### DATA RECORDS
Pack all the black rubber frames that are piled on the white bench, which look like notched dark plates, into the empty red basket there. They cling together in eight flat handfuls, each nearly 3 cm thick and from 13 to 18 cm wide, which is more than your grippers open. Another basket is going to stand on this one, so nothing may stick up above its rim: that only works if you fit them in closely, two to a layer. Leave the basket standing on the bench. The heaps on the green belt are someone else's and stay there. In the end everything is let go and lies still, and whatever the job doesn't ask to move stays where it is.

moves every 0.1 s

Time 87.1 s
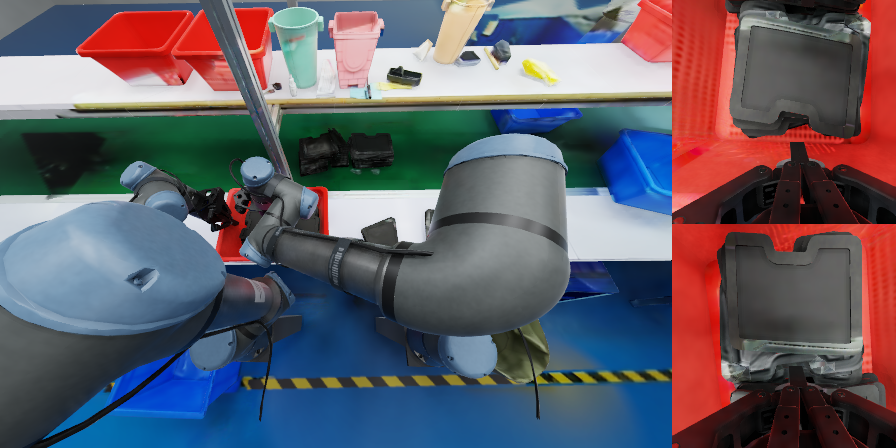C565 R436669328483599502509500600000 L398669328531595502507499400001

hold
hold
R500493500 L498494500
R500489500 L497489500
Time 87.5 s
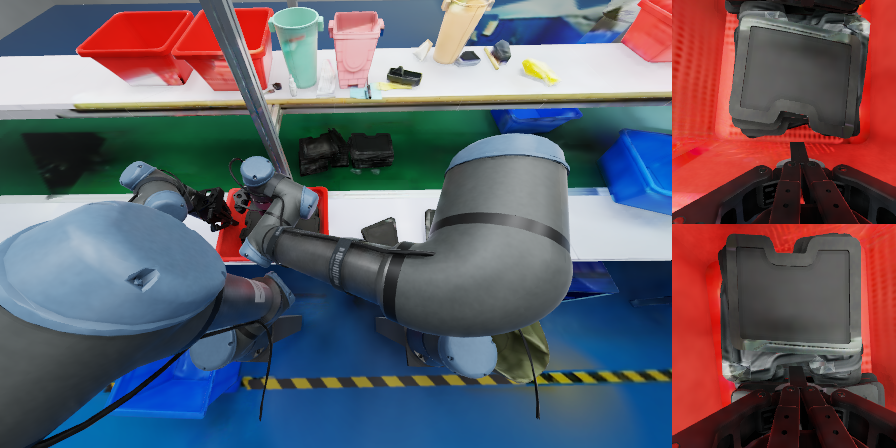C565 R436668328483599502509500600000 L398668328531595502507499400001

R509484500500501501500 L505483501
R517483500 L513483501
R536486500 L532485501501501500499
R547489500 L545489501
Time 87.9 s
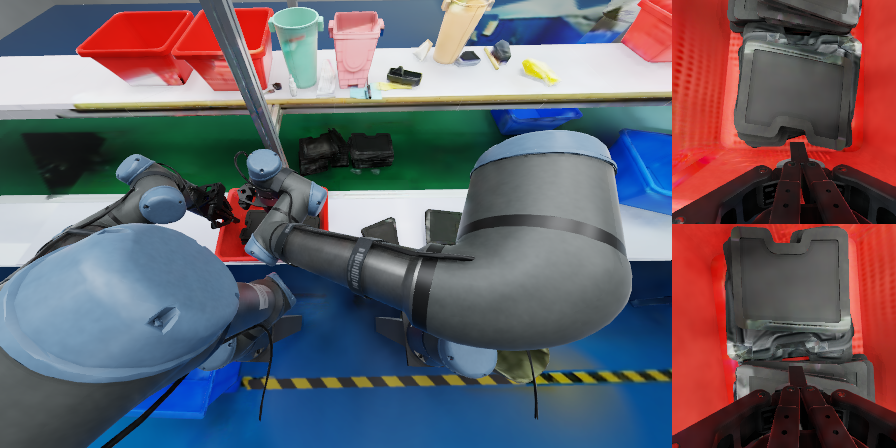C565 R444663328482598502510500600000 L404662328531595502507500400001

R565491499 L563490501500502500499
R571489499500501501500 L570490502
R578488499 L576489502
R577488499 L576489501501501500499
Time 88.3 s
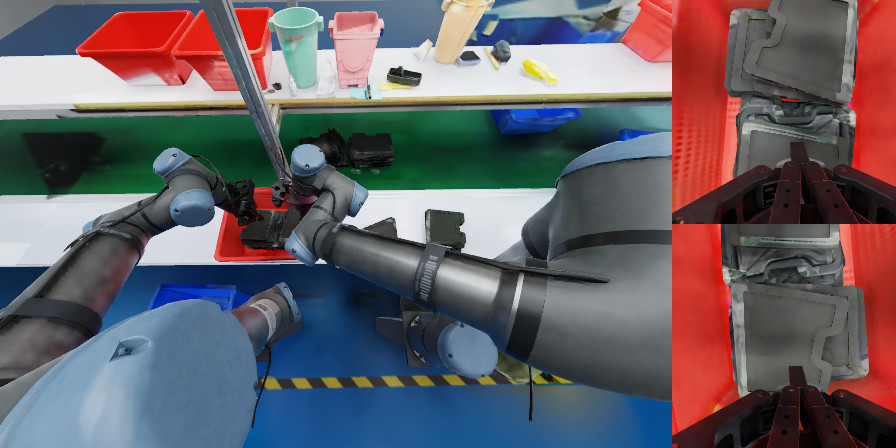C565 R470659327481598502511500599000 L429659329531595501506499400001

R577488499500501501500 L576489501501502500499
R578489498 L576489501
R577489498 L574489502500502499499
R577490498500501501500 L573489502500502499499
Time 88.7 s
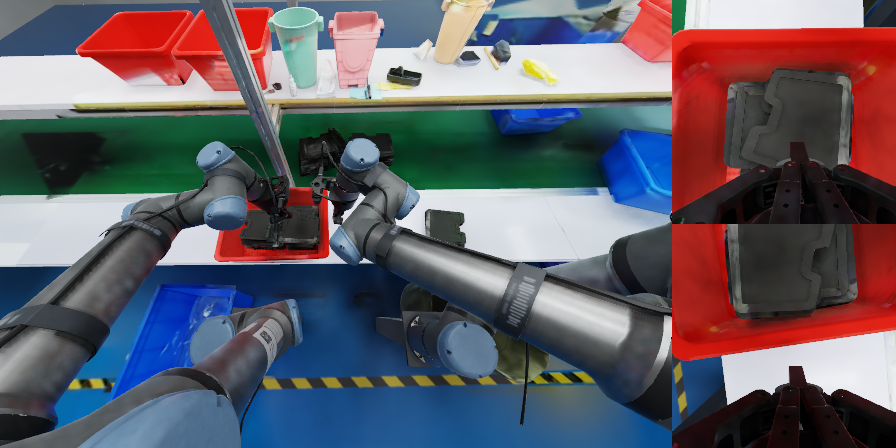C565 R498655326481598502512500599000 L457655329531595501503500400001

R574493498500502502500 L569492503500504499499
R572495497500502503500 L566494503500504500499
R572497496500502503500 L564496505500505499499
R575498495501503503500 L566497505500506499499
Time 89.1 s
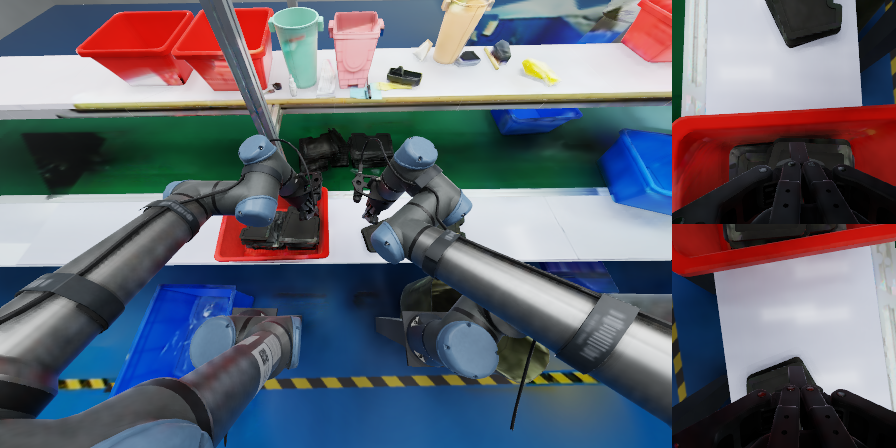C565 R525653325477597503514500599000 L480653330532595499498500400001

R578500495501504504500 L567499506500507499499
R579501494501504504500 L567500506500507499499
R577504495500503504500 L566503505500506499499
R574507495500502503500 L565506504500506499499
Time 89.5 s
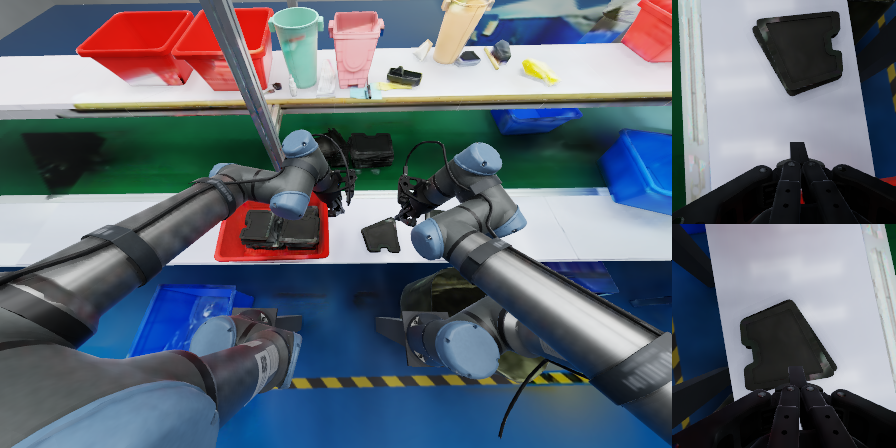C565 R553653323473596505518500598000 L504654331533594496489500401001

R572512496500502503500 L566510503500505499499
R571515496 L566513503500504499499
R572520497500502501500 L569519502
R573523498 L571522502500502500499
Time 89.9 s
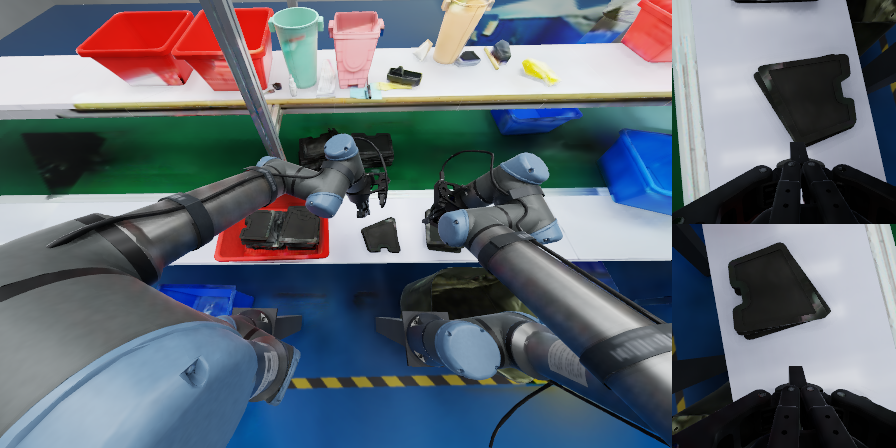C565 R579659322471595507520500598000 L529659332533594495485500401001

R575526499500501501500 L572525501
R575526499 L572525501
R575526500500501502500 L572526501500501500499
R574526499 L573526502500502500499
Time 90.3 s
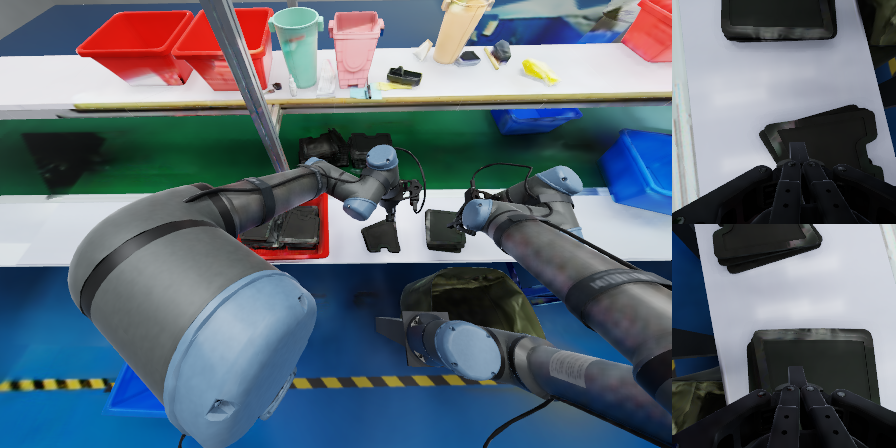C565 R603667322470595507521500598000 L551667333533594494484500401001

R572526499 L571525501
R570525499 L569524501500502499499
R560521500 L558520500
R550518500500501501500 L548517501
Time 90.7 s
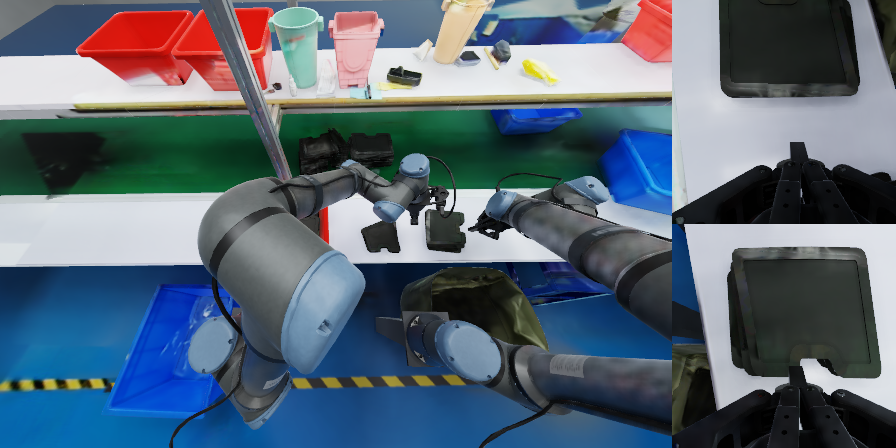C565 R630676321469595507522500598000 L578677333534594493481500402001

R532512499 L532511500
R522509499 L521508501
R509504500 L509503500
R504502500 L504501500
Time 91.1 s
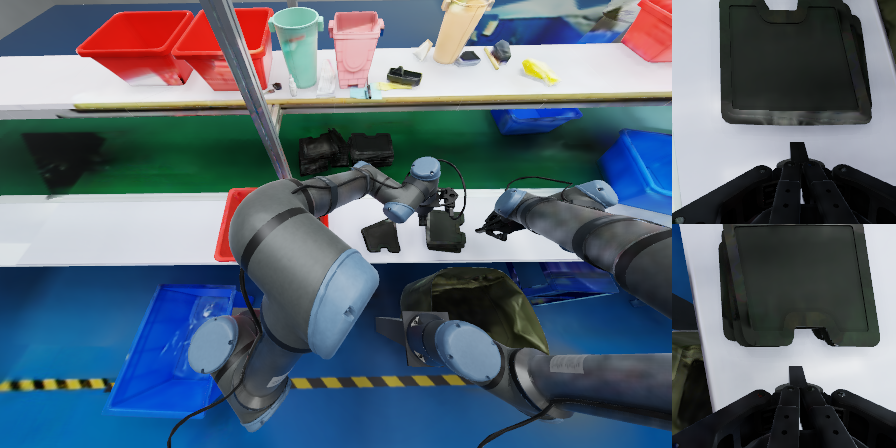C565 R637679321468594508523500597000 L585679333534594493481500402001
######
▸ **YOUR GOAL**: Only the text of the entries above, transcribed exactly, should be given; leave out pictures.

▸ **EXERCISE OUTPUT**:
Pack all the black rubber frames that are piled on the white bench, which look like notched dark plates, into the empty red basket there. They cling together in eight flat handfuls, each nearly 3 cm thick and from 13 to 18 cm wide, which is more than your grippers open. Another basket is going to stand on this one, so nothing may stick up above its rim: that only works if you fit them in closely, two to a layer. Leave the basket standing on the bench. The heaps on the green belt are someone else's and stay there. In the end everything is let go and lies still, and whatever the job doesn't ask to move stays where it is.

moves every 0.1 s

Time 87.1 s
C565 R436669328483599502509500600000 L398669328531595502507499400001

hold
hold
R500493500 L498494500
R500489500 L497489500
Time 87.5 s
C565 R436668328483599502509500600000 L398668328531595502507499400001

R509484500500501501500 L505483501
R517483500 L513483501
R536486500 L532485501501501500499
R547489500 L545489501
Time 87.9 s
C565 R444663328482598502510500600000 L404662328531595502507500400001

R565491499 L563490501500502500499
R571489499500501501500 L570490502
R578488499 L576489502
R577488499 L576489501501501500499
Time 88.3 s
C565 R470659327481598502511500599000 L429659329531595501506499400001

R577488499500501501500 L576489501501502500499
R578489498 L576489501
R577489498 L574489502500502499499
R577490498500501501500 L573489502500502499499
Time 88.7 s
C565 R498655326481598502512500599000 L457655329531595501503500400001

R574493498500502502500 L569492503500504499499
R572495497500502503500 L566494503500504500499
R572497496500502503500 L564496505500505499499
R575498495501503503500 L566497505500506499499
Time 89.1 s
C565 R525653325477597503514500599000 L480653330532595499498500400001

R578500495501504504500 L567499506500507499499
R579501494501504504500 L567500506500507499499
R577504495500503504500 L566503505500506499499
R574507495500502503500 L565506504500506499499
Time 89.5 s
C565 R553653323473596505518500598000 L504654331533594496489500401001

R572512496500502503500 L566510503500505499499
R571515496 L566513503500504499499
R572520497500502501500 L569519502
R573523498 L571522502500502500499
Time 89.9 s
C565 R579659322471595507520500598000 L529659332533594495485500401001

R575526499500501501500 L572525501
R575526499 L572525501
R575526500500501502500 L572526501500501500499
R574526499 L573526502500502500499
Time 90.3 s
C565 R603667322470595507521500598000 L551667333533594494484500401001

R572526499 L571525501
R570525499 L569524501500502499499
R560521500 L558520500
R550518500500501501500 L548517501
Time 90.7 s
C565 R630676321469595507522500598000 L578677333534594493481500402001

R532512499 L532511500
R522509499 L521508501
R509504500 L509503500
R504502500 L504501500
Time 91.1 s
C565 R637679321468594508523500597000 L585679333534594493481500402001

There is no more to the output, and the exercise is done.